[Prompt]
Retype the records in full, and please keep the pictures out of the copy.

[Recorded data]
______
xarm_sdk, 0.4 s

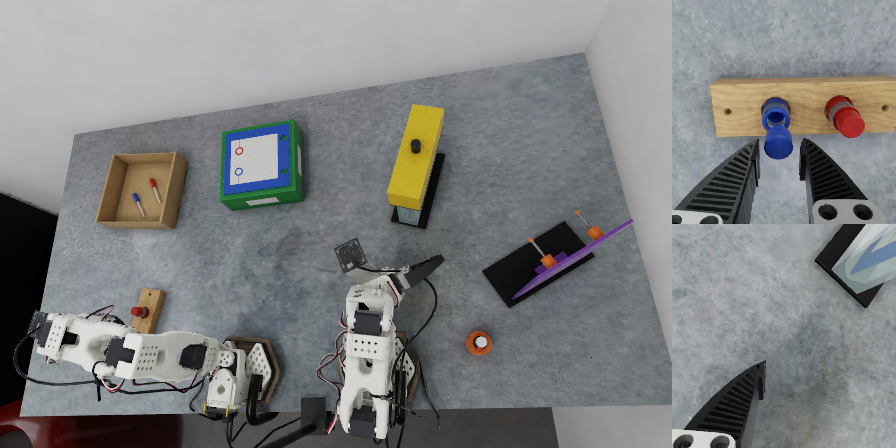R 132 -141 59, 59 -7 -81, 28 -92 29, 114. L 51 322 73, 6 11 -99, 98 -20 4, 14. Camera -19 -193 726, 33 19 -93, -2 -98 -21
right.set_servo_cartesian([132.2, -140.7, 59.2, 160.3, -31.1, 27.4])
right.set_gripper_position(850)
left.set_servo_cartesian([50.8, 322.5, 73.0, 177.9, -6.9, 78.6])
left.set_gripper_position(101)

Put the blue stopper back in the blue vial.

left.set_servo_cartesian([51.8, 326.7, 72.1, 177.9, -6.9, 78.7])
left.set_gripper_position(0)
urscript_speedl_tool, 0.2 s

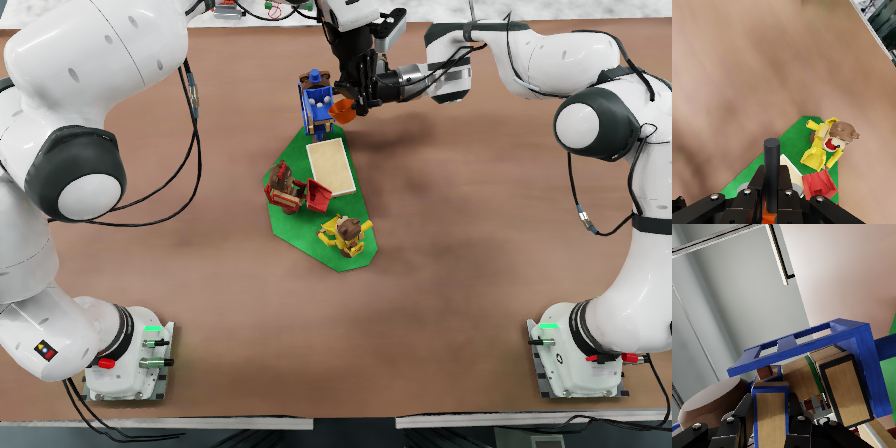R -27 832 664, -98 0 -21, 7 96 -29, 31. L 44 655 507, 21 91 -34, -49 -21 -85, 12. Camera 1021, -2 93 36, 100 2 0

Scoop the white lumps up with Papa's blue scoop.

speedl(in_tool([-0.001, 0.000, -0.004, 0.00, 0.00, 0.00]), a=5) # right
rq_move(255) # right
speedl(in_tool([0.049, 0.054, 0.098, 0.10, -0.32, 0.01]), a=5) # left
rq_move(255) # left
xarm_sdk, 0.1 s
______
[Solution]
xarm_sdk, 0.4 s

R 132 -141 59, 59 -7 -81, 28 -92 29, 114. L 51 322 73, 6 11 -99, 98 -20 4, 14. Camera -19 -193 726, 33 19 -93, -2 -98 -21
right.set_servo_cartesian([132.2, -140.7, 59.2, 160.3, -31.1, 27.4])
right.set_gripper_position(850)
left.set_servo_cartesian([50.8, 322.5, 73.0, 177.9, -6.9, 78.6])
left.set_gripper_position(101)

Put the blue stopper back in the blue vial.

left.set_servo_cartesian([51.8, 326.7, 72.1, 177.9, -6.9, 78.7])
left.set_gripper_position(0)
urscript_speedl_tool, 0.2 s

R -27 832 664, -98 0 -21, 7 96 -29, 31. L 44 655 507, 21 91 -34, -49 -21 -85, 12. Camera 1021, -2 93 36, 100 2 0

Scoop the white lumps up with Papa's blue scoop.

speedl(in_tool([-0.001, 0.000, -0.004, 0.00, 0.00, 0.00]), a=5) # right
rq_move(255) # right
speedl(in_tool([0.049, 0.054, 0.098, 0.10, -0.32, 0.01]), a=5) # left
rq_move(255) # left
xarm_sdk, 0.1 s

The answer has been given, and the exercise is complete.